We are getting error "server process was terminated by signal 11:
Segmentation fault" and server goes to recovery mode on production system.
It repeats several times a day, always on complicated updates using
postgres_fdw. Could you provide any workaround?
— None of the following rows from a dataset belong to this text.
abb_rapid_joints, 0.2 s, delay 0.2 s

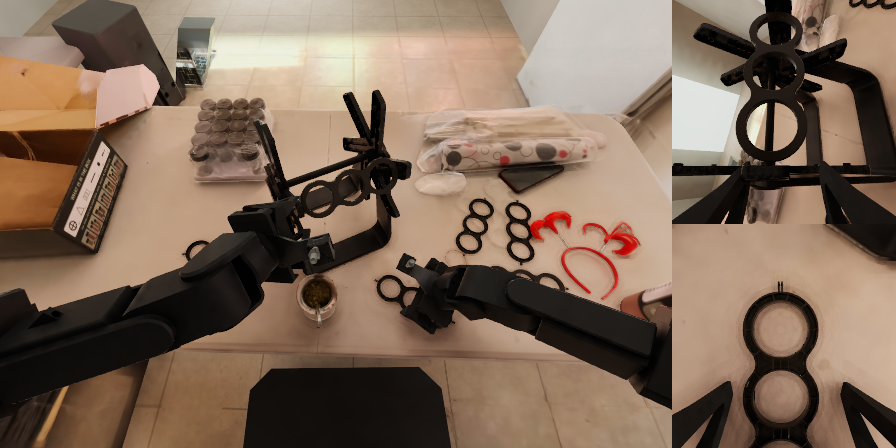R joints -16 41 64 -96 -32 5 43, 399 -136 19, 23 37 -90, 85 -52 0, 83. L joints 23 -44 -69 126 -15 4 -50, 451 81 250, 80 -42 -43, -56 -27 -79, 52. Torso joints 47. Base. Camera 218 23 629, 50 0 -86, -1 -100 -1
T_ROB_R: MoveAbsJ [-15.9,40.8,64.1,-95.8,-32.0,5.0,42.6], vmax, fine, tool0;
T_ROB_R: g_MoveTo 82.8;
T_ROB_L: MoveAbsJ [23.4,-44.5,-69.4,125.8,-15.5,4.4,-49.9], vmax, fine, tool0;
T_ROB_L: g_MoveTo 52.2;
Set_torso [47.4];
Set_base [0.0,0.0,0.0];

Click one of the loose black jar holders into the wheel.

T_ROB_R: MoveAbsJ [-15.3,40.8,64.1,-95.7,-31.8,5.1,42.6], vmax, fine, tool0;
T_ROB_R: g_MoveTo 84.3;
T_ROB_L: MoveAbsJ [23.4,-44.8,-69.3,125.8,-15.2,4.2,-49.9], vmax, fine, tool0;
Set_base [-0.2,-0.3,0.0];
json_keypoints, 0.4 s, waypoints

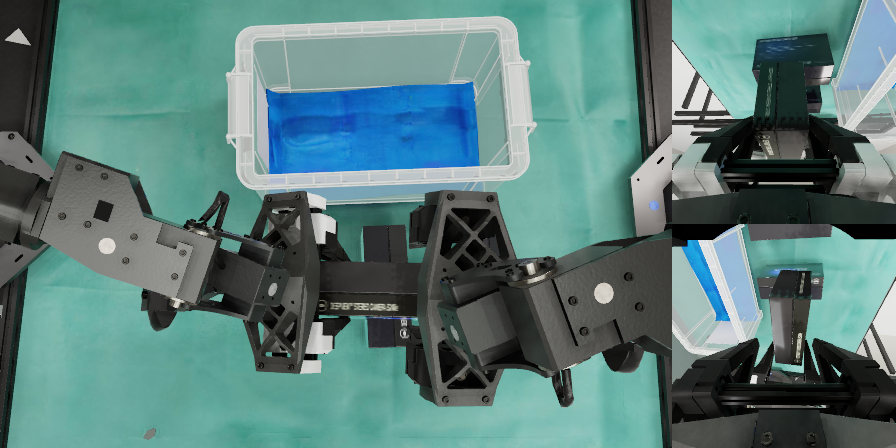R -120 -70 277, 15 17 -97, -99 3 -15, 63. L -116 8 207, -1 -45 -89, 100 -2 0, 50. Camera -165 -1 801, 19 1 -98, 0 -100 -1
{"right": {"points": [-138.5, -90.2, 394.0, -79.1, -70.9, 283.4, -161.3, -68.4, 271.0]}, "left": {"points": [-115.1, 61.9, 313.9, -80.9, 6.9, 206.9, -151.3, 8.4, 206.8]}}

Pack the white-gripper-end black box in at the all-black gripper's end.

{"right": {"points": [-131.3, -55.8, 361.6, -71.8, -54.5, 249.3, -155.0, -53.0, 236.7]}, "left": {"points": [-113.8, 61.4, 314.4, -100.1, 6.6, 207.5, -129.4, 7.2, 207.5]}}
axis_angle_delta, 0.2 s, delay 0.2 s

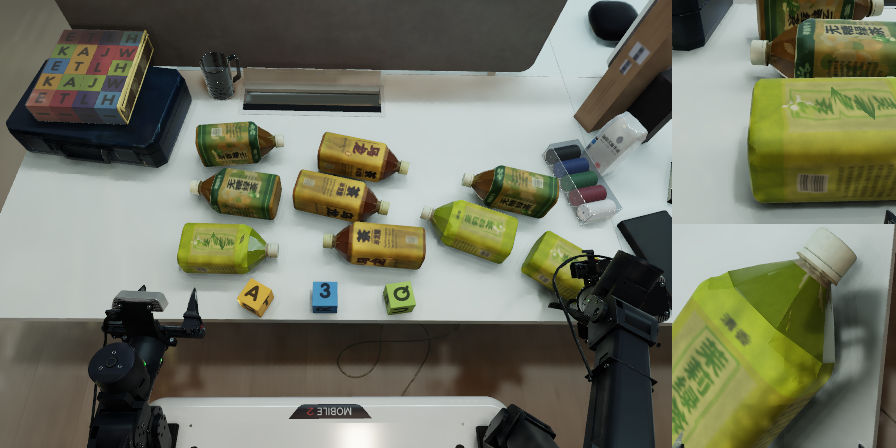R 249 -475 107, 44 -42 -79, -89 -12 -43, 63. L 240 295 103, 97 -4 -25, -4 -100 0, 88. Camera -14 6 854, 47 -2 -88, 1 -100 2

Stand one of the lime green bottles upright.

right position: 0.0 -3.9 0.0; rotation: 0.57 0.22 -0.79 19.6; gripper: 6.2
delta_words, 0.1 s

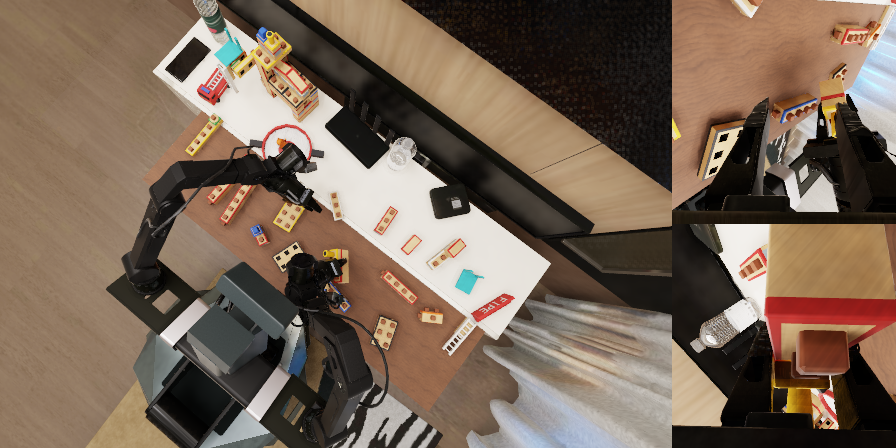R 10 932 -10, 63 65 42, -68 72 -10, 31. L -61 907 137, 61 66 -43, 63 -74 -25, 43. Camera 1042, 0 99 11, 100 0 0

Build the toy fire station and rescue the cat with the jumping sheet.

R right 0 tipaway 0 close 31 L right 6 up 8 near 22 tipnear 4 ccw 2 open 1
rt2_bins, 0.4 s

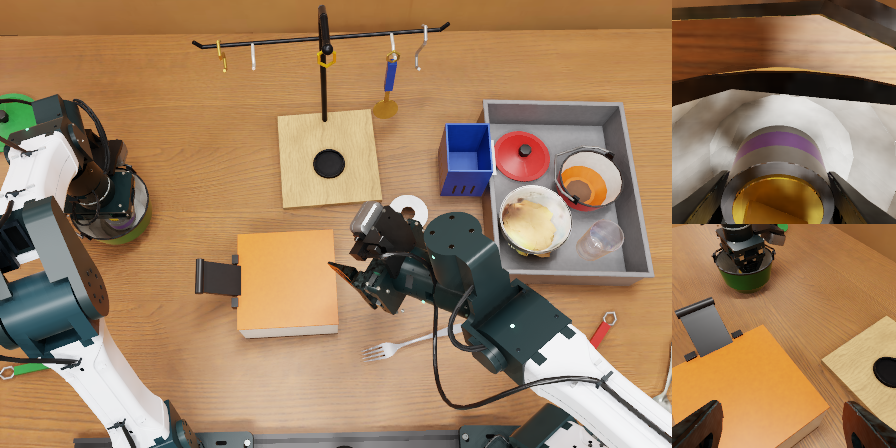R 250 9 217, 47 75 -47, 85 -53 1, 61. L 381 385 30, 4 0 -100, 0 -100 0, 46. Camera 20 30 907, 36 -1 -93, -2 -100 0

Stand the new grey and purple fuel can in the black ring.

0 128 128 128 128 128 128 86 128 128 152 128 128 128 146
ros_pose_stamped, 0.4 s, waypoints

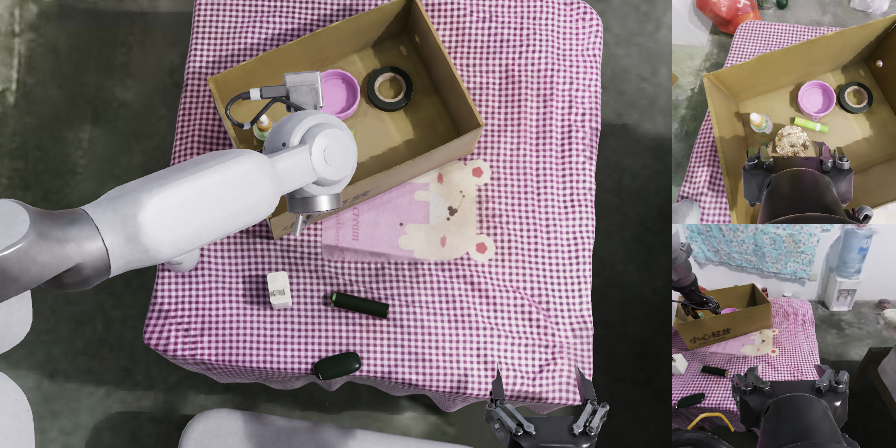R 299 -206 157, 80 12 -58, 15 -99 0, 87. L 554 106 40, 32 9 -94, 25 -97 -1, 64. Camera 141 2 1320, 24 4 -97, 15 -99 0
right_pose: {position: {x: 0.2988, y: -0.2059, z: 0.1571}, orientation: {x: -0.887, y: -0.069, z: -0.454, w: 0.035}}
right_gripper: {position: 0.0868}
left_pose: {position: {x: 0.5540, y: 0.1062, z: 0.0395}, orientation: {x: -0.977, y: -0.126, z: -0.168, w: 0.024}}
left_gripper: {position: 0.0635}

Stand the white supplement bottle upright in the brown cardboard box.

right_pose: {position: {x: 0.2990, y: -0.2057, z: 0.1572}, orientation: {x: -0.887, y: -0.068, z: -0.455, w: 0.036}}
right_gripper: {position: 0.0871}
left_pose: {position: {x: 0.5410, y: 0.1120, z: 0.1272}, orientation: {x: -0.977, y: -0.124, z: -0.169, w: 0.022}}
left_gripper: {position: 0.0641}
Version Postgresql 9.6.4
Error from /var/log/messages :
bigdatadb kernel: postgres[17467]: segfault at 58 ip 00000000005c2f94 sp
00007ffdc06b2260 error 4 in postgres[400000+616000]
bigdatadb abrt-hook-ccpp: Process 17467 (postgres) of user 26 killed by
SIGSEGV - dumping core
And we have core dump bt list:
#0 ExecProcNode (node=0x0) at execProcnode.c:380
result = <optimized out>
__func__ = "ExecProcNode"
#1 0x00007f534be36554 in postgresRecheckForeignScan (node=<optimized out>,
slot=0x6afbf68) at postgres_fdw.c:2059
scanrelid = <optimized out>
outerPlan = <optimized out>
result = <optimized out>
#2 0x00000000005e3b7c in ForeignRecheck (node=node@entry=0x6afba48,
slot=slot@entry=0x6afbf68) at nodeForeignscan.c:101
fdwroutine = 0x6a48b88
econtext = 0x6afbb58
#3 0x00000000005ca5a6 in ExecScanFetch (recheckMtd=0x5e3b40
<ForeignRecheck>, accessMtd=0x5e3bb0 <ForeignNext>, node=0x6afba48) at
execScan.c:85
slot = <optimized out>
scanrelid = <optimized out>
estate = <optimized out>
#4 ExecScan (node=node@entry=0x6afba48, accessMtd=accessMtd@entry=0x5e3bb0
<ForeignNext>, recheckMtd=recheckMtd@entry=0x5e3b40 <ForeignRecheck>) at
execScan.c:180
econtext = 0x6afbb58
qual = 0x0
projInfo = 0x6afc0d0
isDone = ExprSingleResult
resultSlot = <optimized out>
#5 0x00000000005e3c5f in ExecForeignScan (node=node@entry=0x6afba48) at
nodeForeignscan.c:119
No locals.
#6 0x00000000005c36a8 in ExecProcNode (node=node@entry=0x6afba48) at
execProcnode.c:465
result = <optimized out>
__func__ = "ExecProcNode"
#7 0x00000000005e0889 in ExecSort (node=node@entry=0x6afb7d8) at
nodeSort.c:103
plannode = <optimized out>
outerNode = 0x6afba48
tupDesc = <optimized out>
estate = 0x6a42dc8
dir = ForwardScanDirection
tuplesortstate = 0x6b70868
slot = <optimized out>
#8 0x00000000005c3648 in ExecProcNode (node=node@entry=0x6afb7d8) at
execProcnode.c:495
result = <optimized out>
__func__ = "ExecProcNode"
#9 0x00000000005e448e in begin_partition
(winstate=winstate@entry=0x6a50b28) at nodeWindowAgg.c:1082
outerslot = <optimized out>
outerPlan = 0x6afb7d8
numfuncs = 1
i = <optimized out>
#10 0x00000000005e6a4b in ExecWindowAgg (winstate=winstate@entry=0x6a50b28)
at nodeWindowAgg.c:1691
result = <optimized out>
isDone = ExprSingleResult
econtext = <optimized out>
i = <optimized out>
numfuncs = <optimized out>
__func__ = "ExecWindowAgg"
#11 0x00000000005c3618 in ExecProcNode (node=0x6a50b28) at
execProcnode.c:507
Thank you!
--
Sent via pgsql-bugs mailing list (pgsql-bugs@postgresql.org)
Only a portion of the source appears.